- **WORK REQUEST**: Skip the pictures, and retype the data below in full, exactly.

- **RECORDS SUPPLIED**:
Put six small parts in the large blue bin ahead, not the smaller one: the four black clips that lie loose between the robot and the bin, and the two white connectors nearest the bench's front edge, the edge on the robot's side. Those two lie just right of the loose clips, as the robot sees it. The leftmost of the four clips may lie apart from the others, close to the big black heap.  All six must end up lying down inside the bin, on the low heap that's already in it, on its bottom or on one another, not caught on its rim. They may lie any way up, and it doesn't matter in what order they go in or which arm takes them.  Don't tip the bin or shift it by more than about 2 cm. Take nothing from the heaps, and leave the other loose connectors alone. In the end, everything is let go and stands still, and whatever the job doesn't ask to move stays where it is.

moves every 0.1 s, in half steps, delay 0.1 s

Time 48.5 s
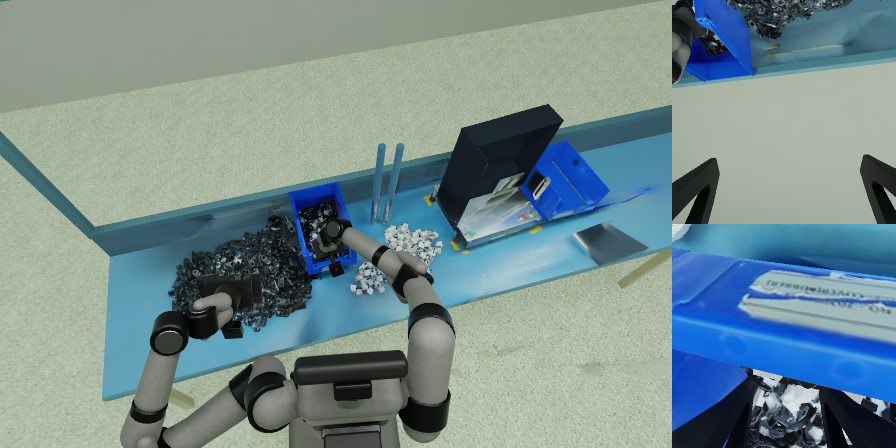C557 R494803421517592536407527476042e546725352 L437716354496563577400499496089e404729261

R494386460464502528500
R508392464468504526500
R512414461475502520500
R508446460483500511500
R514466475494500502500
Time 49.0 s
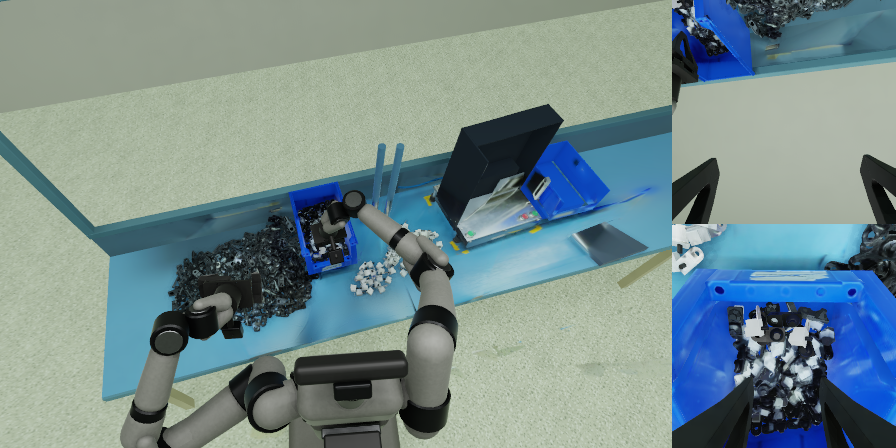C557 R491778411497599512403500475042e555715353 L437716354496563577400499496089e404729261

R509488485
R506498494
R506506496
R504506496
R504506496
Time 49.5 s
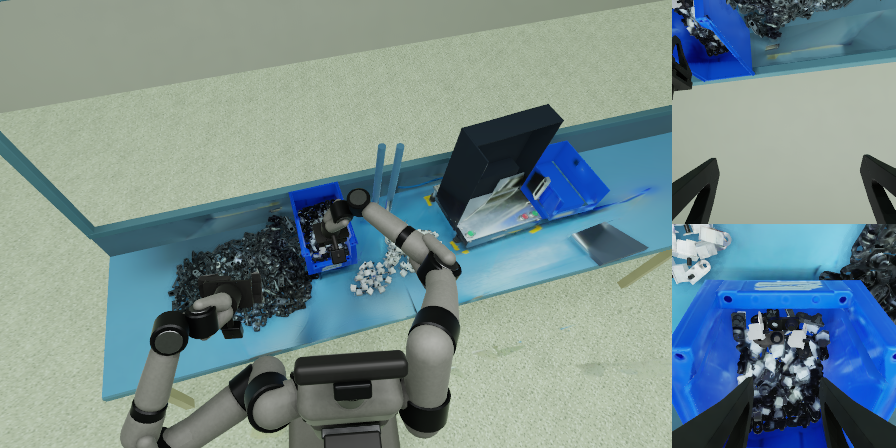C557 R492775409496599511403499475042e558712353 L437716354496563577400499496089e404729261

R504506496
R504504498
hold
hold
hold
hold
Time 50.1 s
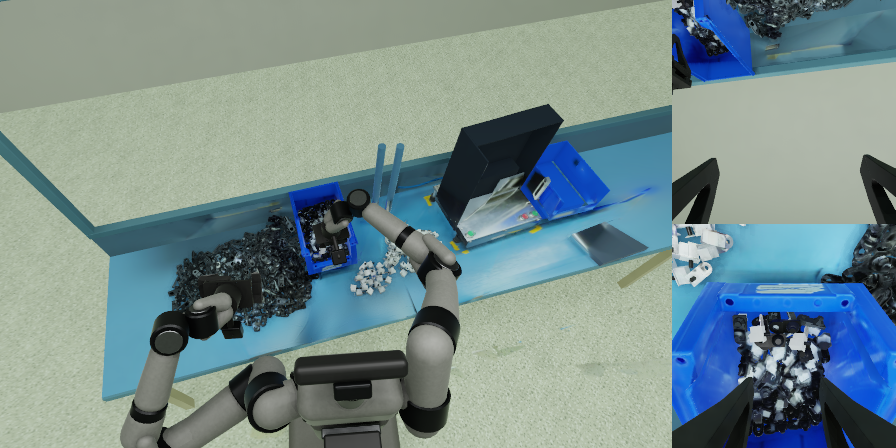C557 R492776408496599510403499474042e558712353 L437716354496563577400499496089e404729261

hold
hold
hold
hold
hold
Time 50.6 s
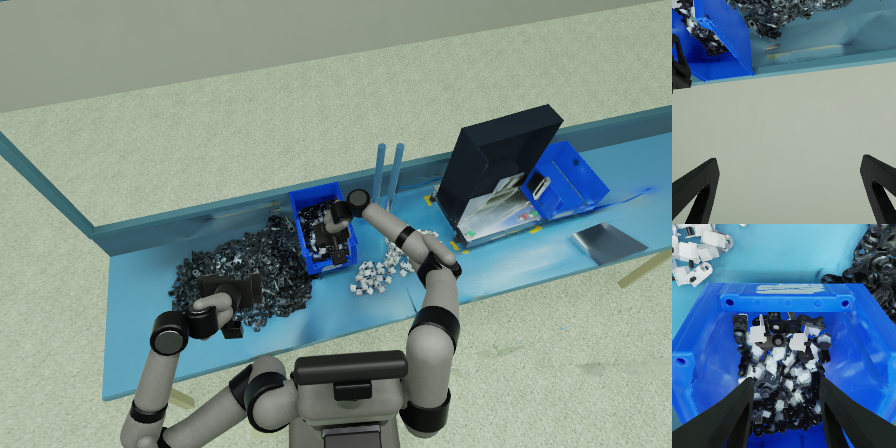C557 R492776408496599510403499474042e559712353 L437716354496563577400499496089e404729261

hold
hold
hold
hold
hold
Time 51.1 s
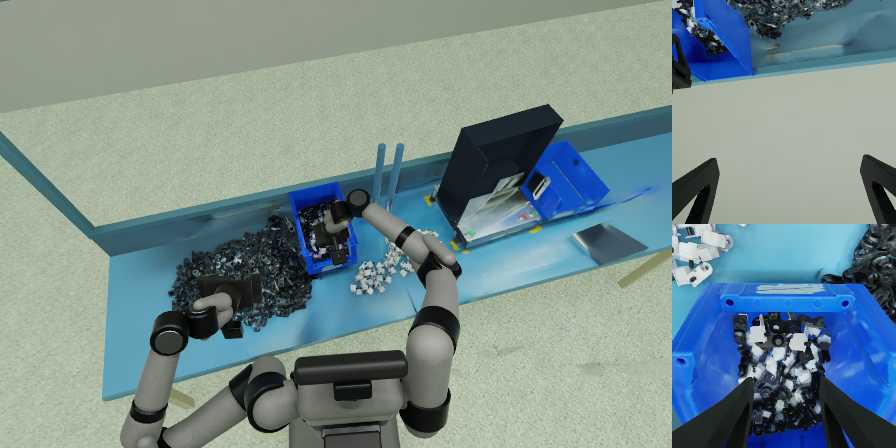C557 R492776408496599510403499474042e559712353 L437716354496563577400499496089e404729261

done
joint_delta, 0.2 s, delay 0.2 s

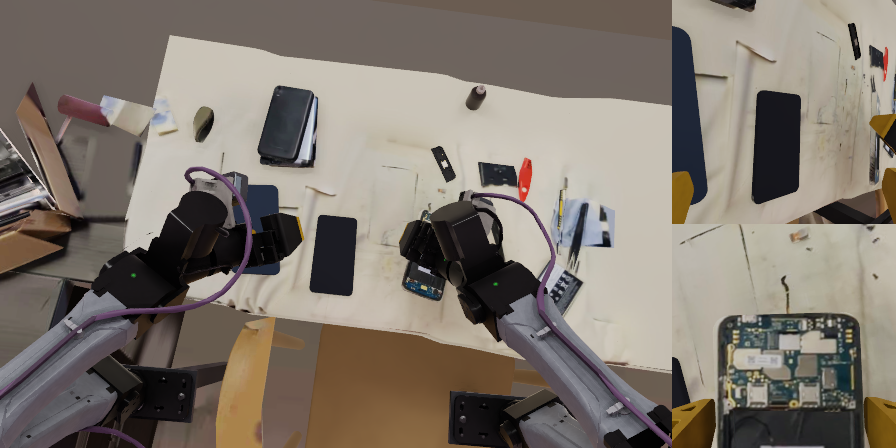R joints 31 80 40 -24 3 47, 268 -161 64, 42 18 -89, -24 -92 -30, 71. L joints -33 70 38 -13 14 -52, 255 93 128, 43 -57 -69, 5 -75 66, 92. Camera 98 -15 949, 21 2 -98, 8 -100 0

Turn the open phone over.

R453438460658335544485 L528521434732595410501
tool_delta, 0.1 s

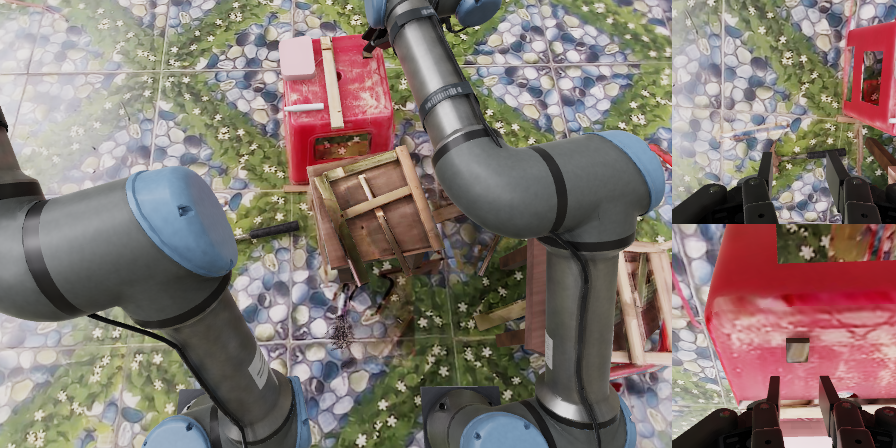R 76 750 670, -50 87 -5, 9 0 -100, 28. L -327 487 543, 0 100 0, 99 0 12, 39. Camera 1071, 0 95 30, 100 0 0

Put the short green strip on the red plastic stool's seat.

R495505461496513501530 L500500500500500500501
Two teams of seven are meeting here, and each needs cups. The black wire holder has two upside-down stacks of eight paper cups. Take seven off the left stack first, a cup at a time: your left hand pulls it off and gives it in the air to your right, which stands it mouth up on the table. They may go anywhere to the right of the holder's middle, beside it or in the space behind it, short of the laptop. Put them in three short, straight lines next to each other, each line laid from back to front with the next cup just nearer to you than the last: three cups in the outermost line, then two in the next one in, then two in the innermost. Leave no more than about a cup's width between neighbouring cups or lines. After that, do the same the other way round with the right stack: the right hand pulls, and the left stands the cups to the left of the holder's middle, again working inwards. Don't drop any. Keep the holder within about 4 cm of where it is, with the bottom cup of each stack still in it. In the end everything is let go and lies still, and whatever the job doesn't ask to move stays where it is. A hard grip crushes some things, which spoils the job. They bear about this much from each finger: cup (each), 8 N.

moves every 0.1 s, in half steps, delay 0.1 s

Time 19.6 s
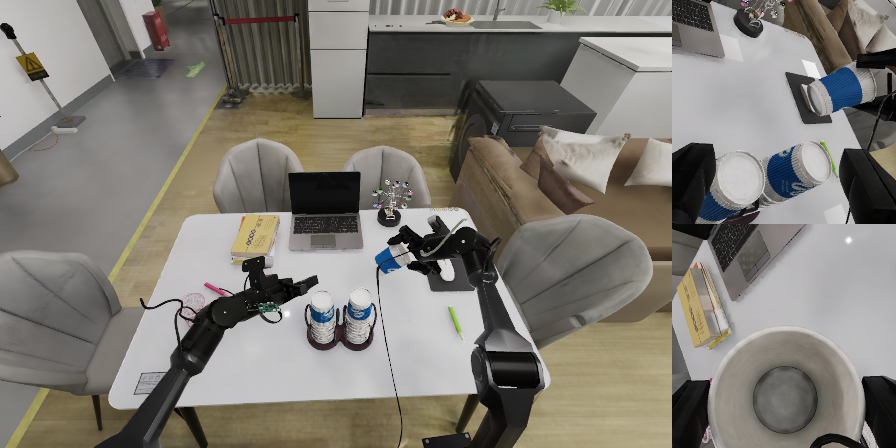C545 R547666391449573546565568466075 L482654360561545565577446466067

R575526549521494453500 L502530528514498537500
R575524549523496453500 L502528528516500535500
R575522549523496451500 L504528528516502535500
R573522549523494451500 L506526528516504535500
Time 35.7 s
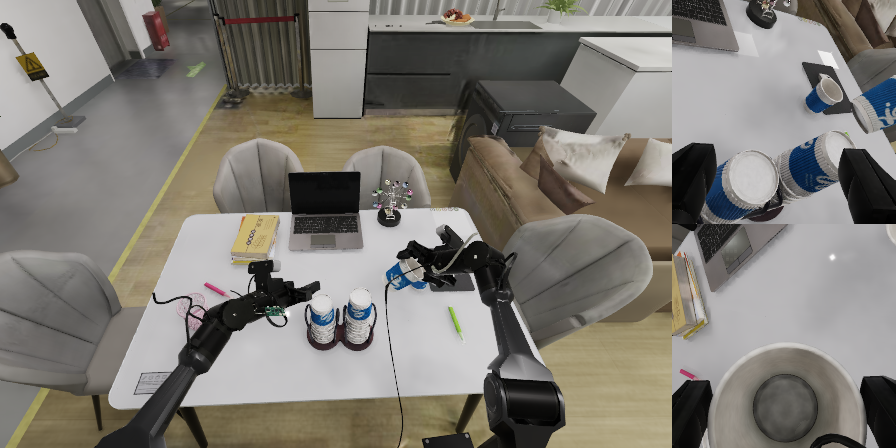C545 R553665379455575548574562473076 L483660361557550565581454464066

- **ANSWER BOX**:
Put six small parts in the large blue bin ahead, not the smaller one: the four black clips that lie loose between the robot and the bin, and the two white connectors nearest the bench's front edge, the edge on the robot's side. Those two lie just right of the loose clips, as the robot sees it. The leftmost of the four clips may lie apart from the others, close to the big black heap.  All six must end up lying down inside the bin, on the low heap that's already in it, on its bottom or on one another, not caught on its rim. They may lie any way up, and it doesn't matter in what order they go in or which arm takes them.  Don't tip the bin or shift it by more than about 2 cm. Take nothing from the heaps, and leave the other loose connectors alone. In the end, everything is let go and stands still, and whatever the job doesn't ask to move stays where it is.

moves every 0.1 s, in half steps, delay 0.1 s

Time 48.5 s
C557 R494803421517592536407527476042e546725352 L437716354496563577400499496089e404729261

R494386460464502528500
R508392464468504526500
R512414461475502520500
R508446460483500511500
R514466475494500502500
Time 49.0 s
C557 R491778411497599512403500475042e555715353 L437716354496563577400499496089e404729261

R509488485
R506498494
R506506496
R504506496
R504506496
Time 49.5 s
C557 R492775409496599511403499475042e558712353 L437716354496563577400499496089e404729261

R504506496
R504504498
hold
hold
hold
hold
Time 50.1 s
C557 R492776408496599510403499474042e558712353 L437716354496563577400499496089e404729261

hold
hold
hold
hold
hold
Time 50.6 s
C557 R492776408496599510403499474042e559712353 L437716354496563577400499496089e404729261

hold
hold
hold
hold
hold
Time 51.1 s
C557 R492776408496599510403499474042e559712353 L437716354496563577400499496089e404729261

done
joint_delta, 0.2 s, delay 0.2 s

R joints 31 80 40 -24 3 47, 268 -161 64, 42 18 -89, -24 -92 -30, 71. L joints -33 70 38 -13 14 -52, 255 93 128, 43 -57 -69, 5 -75 66, 92. Camera 98 -15 949, 21 2 -98, 8 -100 0

Turn the open phone over.

R453438460658335544485 L528521434732595410501
tool_delta, 0.1 s

R 76 750 670, -50 87 -5, 9 0 -100, 28. L -327 487 543, 0 100 0, 99 0 12, 39. Camera 1071, 0 95 30, 100 0 0

Put the short green strip on the red plastic stool's seat.

R495505461496513501530 L500500500500500500501
Two teams of seven are meeting here, and each needs cups. The black wire holder has two upside-down stacks of eight paper cups. Take seven off the left stack first, a cup at a time: your left hand pulls it off and gives it in the air to your right, which stands it mouth up on the table. They may go anywhere to the right of the holder's middle, beside it or in the space behind it, short of the laptop. Put them in three short, straight lines next to each other, each line laid from back to front with the next cup just nearer to you than the last: three cups in the outermost line, then two in the next one in, then two in the innermost. Leave no more than about a cup's width between neighbouring cups or lines. After that, do the same the other way round with the right stack: the right hand pulls, and the left stands the cups to the left of the holder's middle, again working inwards. Don't drop any. Keep the holder within about 4 cm of where it is, with the bottom cup of each stack still in it. In the end everything is let go and lies still, and whatever the job doesn't ask to move stays where it is. A hard grip crushes some things, which spoils the job. They bear about this much from each finger: cup (each), 8 N.

moves every 0.1 s, in half steps, delay 0.1 s

Time 19.6 s
C545 R547666391449573546565568466075 L482654360561545565577446466067

R575526549521494453500 L502530528514498537500
R575524549523496453500 L502528528516500535500
R575522549523496451500 L504528528516502535500
R573522549523494451500 L506526528516504535500
Time 35.7 s
C545 R553665379455575548574562473076 L483660361557550565581454464066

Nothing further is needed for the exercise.